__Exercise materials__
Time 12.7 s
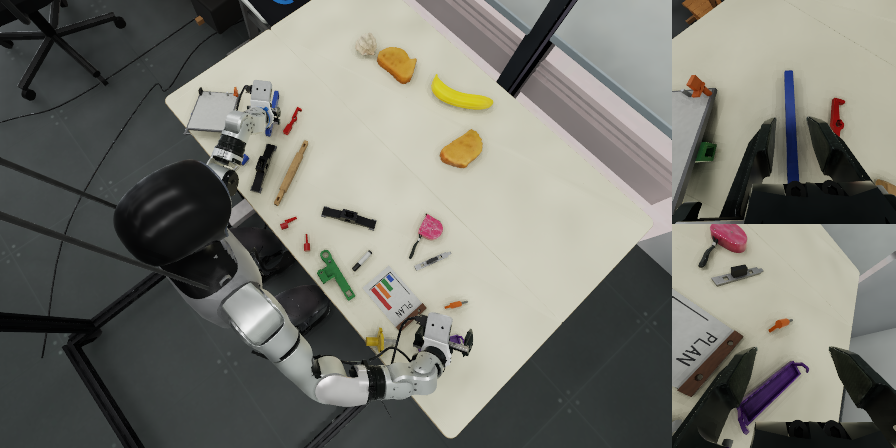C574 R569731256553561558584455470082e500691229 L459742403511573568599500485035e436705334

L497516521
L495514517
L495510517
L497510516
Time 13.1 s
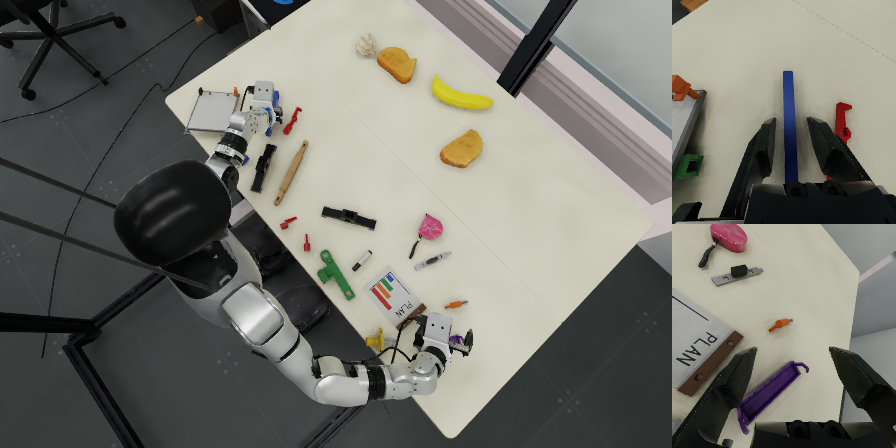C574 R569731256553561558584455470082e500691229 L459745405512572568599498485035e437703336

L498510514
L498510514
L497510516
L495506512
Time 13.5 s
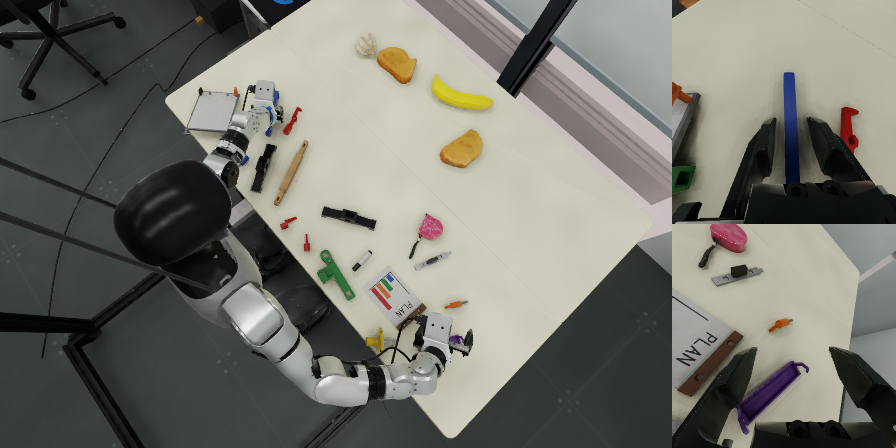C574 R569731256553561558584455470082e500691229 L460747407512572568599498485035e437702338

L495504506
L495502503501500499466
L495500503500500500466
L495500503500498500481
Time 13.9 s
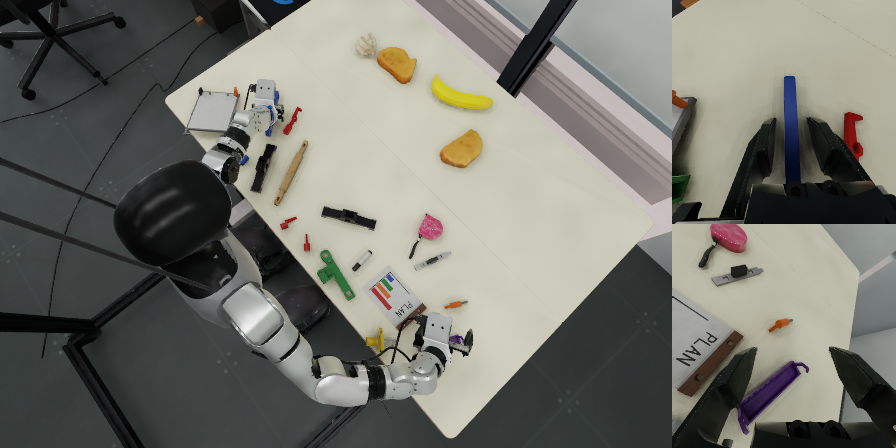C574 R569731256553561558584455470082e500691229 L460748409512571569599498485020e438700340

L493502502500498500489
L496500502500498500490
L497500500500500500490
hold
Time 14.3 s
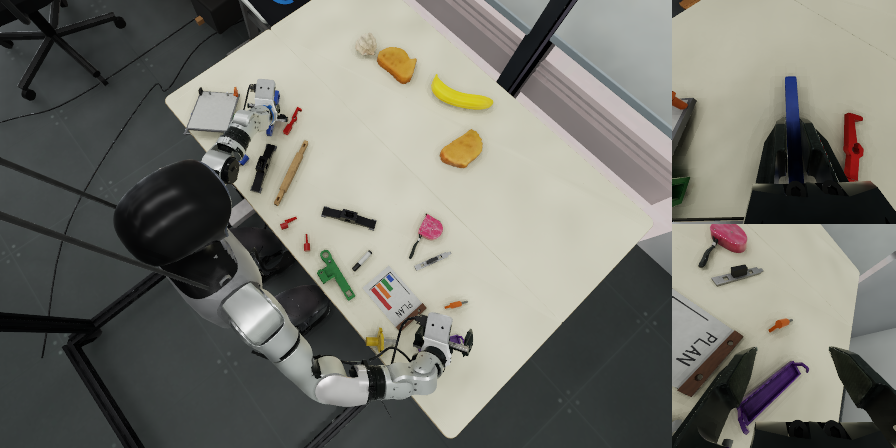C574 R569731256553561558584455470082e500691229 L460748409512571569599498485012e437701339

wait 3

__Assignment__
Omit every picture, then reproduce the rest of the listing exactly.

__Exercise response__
Time 12.7 s
C574 R569731256553561558584455470082e500691229 L459742403511573568599500485035e436705334

L497516521
L495514517
L495510517
L497510516
Time 13.1 s
C574 R569731256553561558584455470082e500691229 L459745405512572568599498485035e437703336

L498510514
L498510514
L497510516
L495506512
Time 13.5 s
C574 R569731256553561558584455470082e500691229 L460747407512572568599498485035e437702338

L495504506
L495502503501500499466
L495500503500500500466
L495500503500498500481
Time 13.9 s
C574 R569731256553561558584455470082e500691229 L460748409512571569599498485020e438700340

L493502502500498500489
L496500502500498500490
L497500500500500500490
hold
Time 14.3 s
C574 R569731256553561558584455470082e500691229 L460748409512571569599498485012e437701339

wait 3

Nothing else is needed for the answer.